AI Product Fundamentals
Non-determinism, trust, failure modes, UX for AI features
1
Progressive Trust Architecture
Constrain first. Observe. Expand. Log everything.
When you build an AI feature, don't give it full control immediately. Start by having the AI make suggestions that a human approves before anything happens. As you confirm the AI is getting it right, let it do more on its own. This prevents bad outputs from destroying user trust before you've proven the feature works.
2
Graceful Degradation by Design
Intercept before delivery — fluent is not correct, and no answer beats a wrong answer.
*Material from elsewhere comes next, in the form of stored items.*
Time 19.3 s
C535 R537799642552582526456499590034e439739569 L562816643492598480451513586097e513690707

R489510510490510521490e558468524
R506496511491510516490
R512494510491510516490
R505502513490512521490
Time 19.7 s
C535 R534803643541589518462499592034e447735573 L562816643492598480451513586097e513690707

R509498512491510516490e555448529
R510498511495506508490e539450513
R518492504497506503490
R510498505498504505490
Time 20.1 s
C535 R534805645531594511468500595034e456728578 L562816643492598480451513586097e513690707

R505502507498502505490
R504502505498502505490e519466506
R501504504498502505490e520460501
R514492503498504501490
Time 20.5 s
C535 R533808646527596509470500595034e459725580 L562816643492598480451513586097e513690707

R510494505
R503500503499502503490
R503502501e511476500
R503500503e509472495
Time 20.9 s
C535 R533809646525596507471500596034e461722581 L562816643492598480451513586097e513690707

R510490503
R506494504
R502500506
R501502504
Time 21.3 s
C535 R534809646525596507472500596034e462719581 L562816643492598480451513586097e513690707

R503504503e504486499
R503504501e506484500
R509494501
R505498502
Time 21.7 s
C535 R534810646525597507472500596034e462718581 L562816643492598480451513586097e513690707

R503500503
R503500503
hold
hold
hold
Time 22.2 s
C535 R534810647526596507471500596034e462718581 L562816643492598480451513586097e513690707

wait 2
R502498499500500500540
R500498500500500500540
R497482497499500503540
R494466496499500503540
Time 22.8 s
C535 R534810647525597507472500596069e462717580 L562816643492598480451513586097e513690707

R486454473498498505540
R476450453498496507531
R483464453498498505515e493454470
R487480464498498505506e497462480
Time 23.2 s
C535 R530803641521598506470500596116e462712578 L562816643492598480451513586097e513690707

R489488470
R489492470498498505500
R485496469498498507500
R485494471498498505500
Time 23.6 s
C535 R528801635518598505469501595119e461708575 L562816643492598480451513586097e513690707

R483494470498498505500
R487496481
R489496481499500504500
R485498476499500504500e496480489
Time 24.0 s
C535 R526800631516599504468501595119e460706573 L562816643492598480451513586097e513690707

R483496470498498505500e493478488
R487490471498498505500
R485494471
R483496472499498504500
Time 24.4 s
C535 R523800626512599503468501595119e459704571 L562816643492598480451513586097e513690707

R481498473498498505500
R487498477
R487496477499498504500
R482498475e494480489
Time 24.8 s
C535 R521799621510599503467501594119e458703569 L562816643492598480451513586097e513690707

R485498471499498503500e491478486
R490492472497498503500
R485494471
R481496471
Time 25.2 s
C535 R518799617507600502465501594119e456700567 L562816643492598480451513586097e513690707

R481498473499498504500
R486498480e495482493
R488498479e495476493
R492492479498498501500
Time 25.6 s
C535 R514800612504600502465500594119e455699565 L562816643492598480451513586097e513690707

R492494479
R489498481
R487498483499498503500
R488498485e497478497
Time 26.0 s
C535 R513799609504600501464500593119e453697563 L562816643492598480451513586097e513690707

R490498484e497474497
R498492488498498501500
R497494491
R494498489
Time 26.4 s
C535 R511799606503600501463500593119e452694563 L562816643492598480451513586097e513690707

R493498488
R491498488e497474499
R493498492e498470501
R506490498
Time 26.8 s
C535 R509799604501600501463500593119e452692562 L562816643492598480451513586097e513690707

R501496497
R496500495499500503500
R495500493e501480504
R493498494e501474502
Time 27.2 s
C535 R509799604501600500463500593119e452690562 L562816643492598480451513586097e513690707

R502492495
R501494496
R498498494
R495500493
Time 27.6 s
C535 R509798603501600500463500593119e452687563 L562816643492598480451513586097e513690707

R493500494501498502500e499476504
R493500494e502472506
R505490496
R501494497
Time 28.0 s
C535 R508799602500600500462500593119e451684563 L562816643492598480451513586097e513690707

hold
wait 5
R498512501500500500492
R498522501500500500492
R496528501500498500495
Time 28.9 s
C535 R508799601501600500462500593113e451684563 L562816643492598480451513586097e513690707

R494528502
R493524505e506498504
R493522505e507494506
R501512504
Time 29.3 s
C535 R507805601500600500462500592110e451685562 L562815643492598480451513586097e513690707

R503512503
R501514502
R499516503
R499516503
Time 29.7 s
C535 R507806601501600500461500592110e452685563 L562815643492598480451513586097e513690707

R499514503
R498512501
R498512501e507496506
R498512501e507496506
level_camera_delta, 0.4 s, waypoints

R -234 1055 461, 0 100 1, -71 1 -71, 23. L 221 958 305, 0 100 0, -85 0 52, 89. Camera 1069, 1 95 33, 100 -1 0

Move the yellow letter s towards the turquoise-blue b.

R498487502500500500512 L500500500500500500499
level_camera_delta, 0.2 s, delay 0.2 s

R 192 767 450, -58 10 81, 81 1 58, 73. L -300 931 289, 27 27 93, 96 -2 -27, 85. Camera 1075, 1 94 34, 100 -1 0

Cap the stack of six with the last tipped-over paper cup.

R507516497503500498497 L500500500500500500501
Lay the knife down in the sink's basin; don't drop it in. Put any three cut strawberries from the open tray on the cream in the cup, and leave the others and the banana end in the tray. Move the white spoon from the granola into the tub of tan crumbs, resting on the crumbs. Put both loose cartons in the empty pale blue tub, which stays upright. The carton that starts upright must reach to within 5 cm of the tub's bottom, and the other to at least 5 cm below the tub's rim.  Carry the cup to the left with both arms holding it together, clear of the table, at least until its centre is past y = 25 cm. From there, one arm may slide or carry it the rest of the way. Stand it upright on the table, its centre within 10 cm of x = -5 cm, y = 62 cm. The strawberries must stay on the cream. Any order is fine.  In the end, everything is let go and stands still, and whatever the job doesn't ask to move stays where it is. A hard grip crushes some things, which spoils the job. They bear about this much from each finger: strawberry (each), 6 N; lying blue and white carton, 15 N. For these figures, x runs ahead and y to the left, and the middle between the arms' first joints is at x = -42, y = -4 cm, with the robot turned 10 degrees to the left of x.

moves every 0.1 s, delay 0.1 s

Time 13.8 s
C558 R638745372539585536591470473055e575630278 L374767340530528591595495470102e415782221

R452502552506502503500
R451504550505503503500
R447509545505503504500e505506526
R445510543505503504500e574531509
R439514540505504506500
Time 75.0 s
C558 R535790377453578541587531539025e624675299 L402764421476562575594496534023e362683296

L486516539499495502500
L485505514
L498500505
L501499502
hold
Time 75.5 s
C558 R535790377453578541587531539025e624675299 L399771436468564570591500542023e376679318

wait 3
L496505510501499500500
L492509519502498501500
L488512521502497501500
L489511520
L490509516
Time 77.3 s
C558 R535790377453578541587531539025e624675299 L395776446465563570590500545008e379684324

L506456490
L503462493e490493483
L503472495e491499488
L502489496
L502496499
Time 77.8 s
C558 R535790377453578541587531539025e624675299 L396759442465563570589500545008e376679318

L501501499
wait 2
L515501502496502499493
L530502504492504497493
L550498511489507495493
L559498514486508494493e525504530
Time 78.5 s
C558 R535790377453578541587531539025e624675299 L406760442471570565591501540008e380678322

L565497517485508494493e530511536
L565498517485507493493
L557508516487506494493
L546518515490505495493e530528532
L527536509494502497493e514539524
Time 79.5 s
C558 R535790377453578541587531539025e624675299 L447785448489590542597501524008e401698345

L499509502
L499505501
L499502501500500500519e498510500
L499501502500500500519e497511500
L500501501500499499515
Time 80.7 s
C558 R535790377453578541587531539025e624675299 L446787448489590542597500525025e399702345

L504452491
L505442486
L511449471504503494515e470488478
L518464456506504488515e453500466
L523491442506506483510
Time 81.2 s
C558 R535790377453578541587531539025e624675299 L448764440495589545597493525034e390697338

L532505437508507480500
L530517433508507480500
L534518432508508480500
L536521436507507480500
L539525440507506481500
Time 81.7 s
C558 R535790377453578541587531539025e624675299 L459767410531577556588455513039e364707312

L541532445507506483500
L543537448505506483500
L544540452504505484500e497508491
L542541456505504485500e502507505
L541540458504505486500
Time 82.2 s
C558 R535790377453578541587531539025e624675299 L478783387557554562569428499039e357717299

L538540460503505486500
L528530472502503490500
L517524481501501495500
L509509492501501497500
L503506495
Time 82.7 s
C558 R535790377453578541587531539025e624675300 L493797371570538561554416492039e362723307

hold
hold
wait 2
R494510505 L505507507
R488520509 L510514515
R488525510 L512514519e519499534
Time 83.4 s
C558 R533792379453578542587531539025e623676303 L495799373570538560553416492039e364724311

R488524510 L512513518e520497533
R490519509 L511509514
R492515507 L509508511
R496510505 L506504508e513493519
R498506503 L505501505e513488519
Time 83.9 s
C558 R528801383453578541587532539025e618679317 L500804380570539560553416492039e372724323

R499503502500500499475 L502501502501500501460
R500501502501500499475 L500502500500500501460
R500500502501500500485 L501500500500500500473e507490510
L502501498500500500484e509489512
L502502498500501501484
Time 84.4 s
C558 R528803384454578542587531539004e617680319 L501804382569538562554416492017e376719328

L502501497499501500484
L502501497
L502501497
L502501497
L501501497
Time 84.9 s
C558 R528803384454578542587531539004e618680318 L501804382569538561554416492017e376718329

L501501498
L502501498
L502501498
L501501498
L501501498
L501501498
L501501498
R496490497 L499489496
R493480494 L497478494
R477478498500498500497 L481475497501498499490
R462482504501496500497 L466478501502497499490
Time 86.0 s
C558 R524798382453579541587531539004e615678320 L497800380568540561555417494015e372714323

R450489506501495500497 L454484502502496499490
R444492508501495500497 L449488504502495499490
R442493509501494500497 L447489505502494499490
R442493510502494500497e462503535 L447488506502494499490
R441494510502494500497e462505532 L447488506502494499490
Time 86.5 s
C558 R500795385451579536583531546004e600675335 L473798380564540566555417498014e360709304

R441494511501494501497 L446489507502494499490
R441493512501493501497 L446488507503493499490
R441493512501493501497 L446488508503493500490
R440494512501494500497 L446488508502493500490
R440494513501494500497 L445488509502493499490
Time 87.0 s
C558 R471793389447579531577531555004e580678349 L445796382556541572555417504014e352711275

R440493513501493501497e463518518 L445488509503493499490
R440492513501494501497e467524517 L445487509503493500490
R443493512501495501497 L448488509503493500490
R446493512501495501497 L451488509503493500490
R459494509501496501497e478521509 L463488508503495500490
Unlike a traditional app that crashes with an error code, an AI can fail silently by producing a convincing but completely wrong answer. Good AI product design means building checkpoints that catch bad outputs before users see them, and always having a backup plan — like showing a 'we're working on it' state or routing to a human — instead of letting the AI guess its way into a disaster.
3
Fault-Tolerant Expectation Design
Design for the model you have, not the model you want.
AI doesn't always give the same answer twice, and it's sometimes wrong. If you design your product assuming it's always right, users will be blindsided when it fails. Instead, design so that when the AI is wrong, the user can easily correct course or try again without losing trust.
4
Two-Layer AI Measurement
Engagement proves activity. Two layers prove value.
With normal software, if users click a button a lot, that usually means it's working. With AI, a user can click a lot because they're confused and getting wrong answers. So you need to measure two things separately: whether users actually finished their goal, and whether the AI's outputs were accurate and trustworthy. Measuring only one without the other gives you a false picture.
5
Deterministic-AI Decision Boundary
Rules for correctness, AI for judgment — and always design the handoff.
Traditional software follows a fixed script — click this button, get that result, every time. AI is more like a very capable but occasionally unpredictable expert: great for messy, open-ended tasks, but unreliable for anything where being wrong even once is unacceptable. As a PM, your job is deciding which parts of your product need the script and which parts need the expert.